—Emiliano, tienes cara de que nunca has desvirgado un “breve” —me dijo Miguel Ángel Bastenier.
Era la primera clase del taller “Cómo se escribe un periódico” (ahora rebautizado Cómo se escribe para el periódico impreso o digital, porque abarca las plataformas digitales) en Cartagena de Indias, Colombia, en julio de 2006. De bermudas, aferrado a la colilla de un cigarrillo como un náufrago se cuelga de una cuerda salvadora, Bastenier recibía a un nuevo grupo de dieciséis reporteros de ocho países de América Latina, reunidos por la Fundación Gabriel García Márquez para el Nuevo Periodismo Iberoamericano (FNPI).
Durante casi un mes, Bastenier nos conduciría por los diversos géneros periodísticos: el breve (la nota condensada en un párrafo), la noticia, la crónica y el reportaje. Si una lección obtuve de ese taller, es que mi manejo de la lengua española reflejaba una mezcla de ignorancia, indolencia y prejuicios. Bastenier nos enseñó a dejar de “sobreescribir” —desechar las perífrasis inútiles— a encontrar la palabra más precisa y natural para describir un hecho y a pensar en los textos como estructuras vivas: aun el texto más breve reclamaba un hálito de vida impreso por la fortaleza del lenguaje.

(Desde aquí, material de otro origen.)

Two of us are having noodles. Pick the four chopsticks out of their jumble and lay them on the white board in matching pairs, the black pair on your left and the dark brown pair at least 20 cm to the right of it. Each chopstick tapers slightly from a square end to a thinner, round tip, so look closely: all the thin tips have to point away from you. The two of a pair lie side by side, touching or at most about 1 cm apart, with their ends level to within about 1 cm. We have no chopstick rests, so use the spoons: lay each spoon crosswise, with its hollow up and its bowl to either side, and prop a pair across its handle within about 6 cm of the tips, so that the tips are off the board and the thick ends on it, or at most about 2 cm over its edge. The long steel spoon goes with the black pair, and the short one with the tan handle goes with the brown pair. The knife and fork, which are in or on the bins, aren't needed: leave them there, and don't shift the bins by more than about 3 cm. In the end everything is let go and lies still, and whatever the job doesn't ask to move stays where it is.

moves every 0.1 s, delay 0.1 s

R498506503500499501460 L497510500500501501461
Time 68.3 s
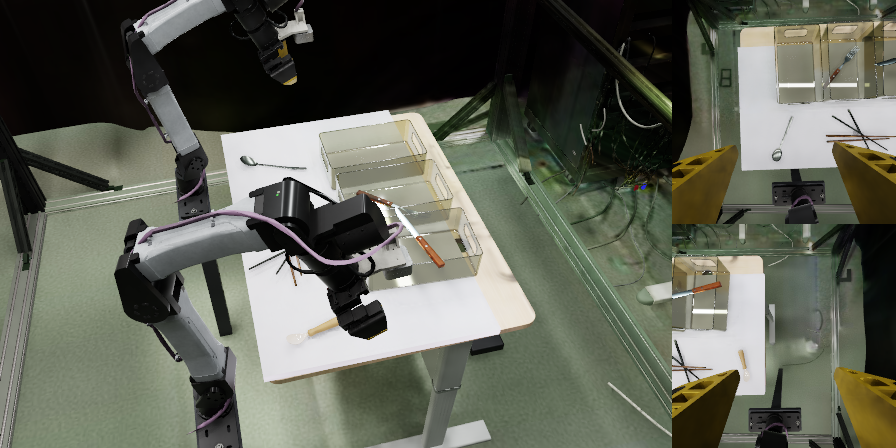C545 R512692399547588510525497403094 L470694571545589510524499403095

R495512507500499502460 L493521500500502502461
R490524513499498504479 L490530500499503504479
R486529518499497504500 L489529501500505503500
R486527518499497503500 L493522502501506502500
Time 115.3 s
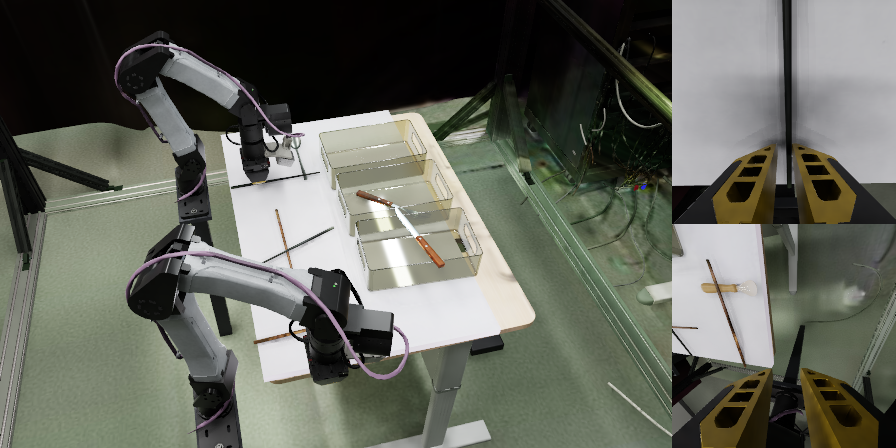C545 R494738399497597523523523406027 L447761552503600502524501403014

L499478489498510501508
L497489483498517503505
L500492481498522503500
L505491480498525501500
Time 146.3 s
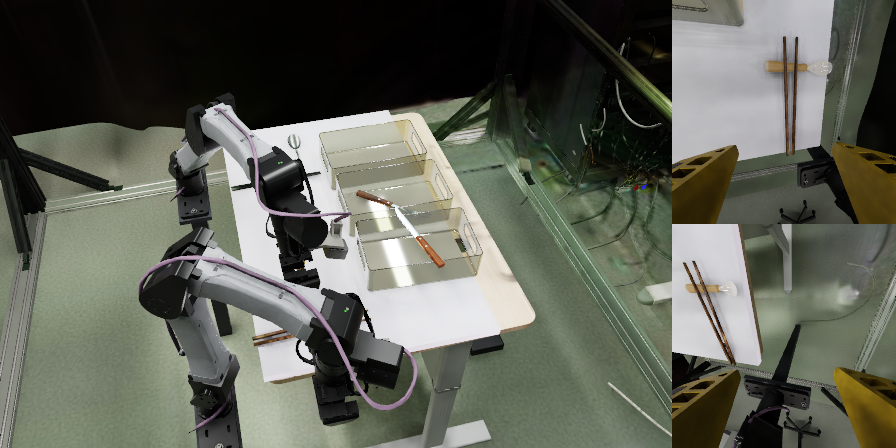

Bastenier era un español capaz de sostener una discusión sobre política interna de Colombia o México, y ganarla. Su amor por América Latina lo llevó a obtener un pasaporte colombiano, del que se sentía orgulloso. Su hispanismo cosmopolita le generaba contradicciones adorables: era un católico agnóstico; un demócrata monárquico y, creo yo, en el fondo un nostálgico de la gloria imperial española. Le gustaba decir: “Si Dios existiera que, creo yo, no existe, sería católico y demócrata”.
Lo mejor del curso era su sentido del humor ácido e hiriente. Se burlaba de sí mismo todo el tiempo, y eso le confería autoridad para burlarse de los rompecabezas políticos y sociales del subcontinente latinoamericano. De sus divorcios a sus coberturas en Medio Oriente, Bastenier siempre tenía un chiste a la mano, una mirada autocrítica y una anécdota fina, y su conversación fluía de la conquista española a las batallas de la Segunda Guerra Mundial y llegaba hasta la Europa de nuestros días con precisión en los datos y ambición interpretativa.
Fuera del aula la experiencia no perdía intensidad: dieciséis periodistas jóvenes se reconocían en una ciudad tropical y bella como pocas de nuestra región, que explorábamos en la doble misión de divertirnos y de reportearla para escribir los textos que nos corregiría Bastenier. Pronto nos dimos cuenta de que América Latina no es un conjunto de países sino una sola nación con muchas identidades. Recuerdo, por ejemplo, una discusión entre colombianos, chilenos y mexicanos: a los tres nos habían enseñado en la escuela primaria que nuestro himno nacional —el de cada quien— era el más bello del mundo después de la Marsellesa. Nunca nos pusimos de acuerdo respecto a quién le habían dicho la verdad.
Siempre me he preguntado por qué Bastenier gasta sus veranos en una ciudad tropical de nuestra Latinoamérica. Aventuro una hipótesis: porque Bastenier es un patriota cumpliendo una misión. Su patria no es España ni Colombia, sino la lengua española, y su misión es enseñar a sus periodistas —latinoamericanos o españoles— a amarla y apropiarse de su precisión y su belleza. Dije líneas arriba que Bastenier es un nostálgico de la gloria imperial de España; es cierto, pero es también un demócrata y un latinoamericano —por adopción—. Mi impresión es que quiere construir una nueva gloria barroca, pero no española sino hispanoamericana y no imperial sino democrática e independiente, basado en esa práctica sutil y compleja, artística e intelectual, política y moral, que llamamos periodismo.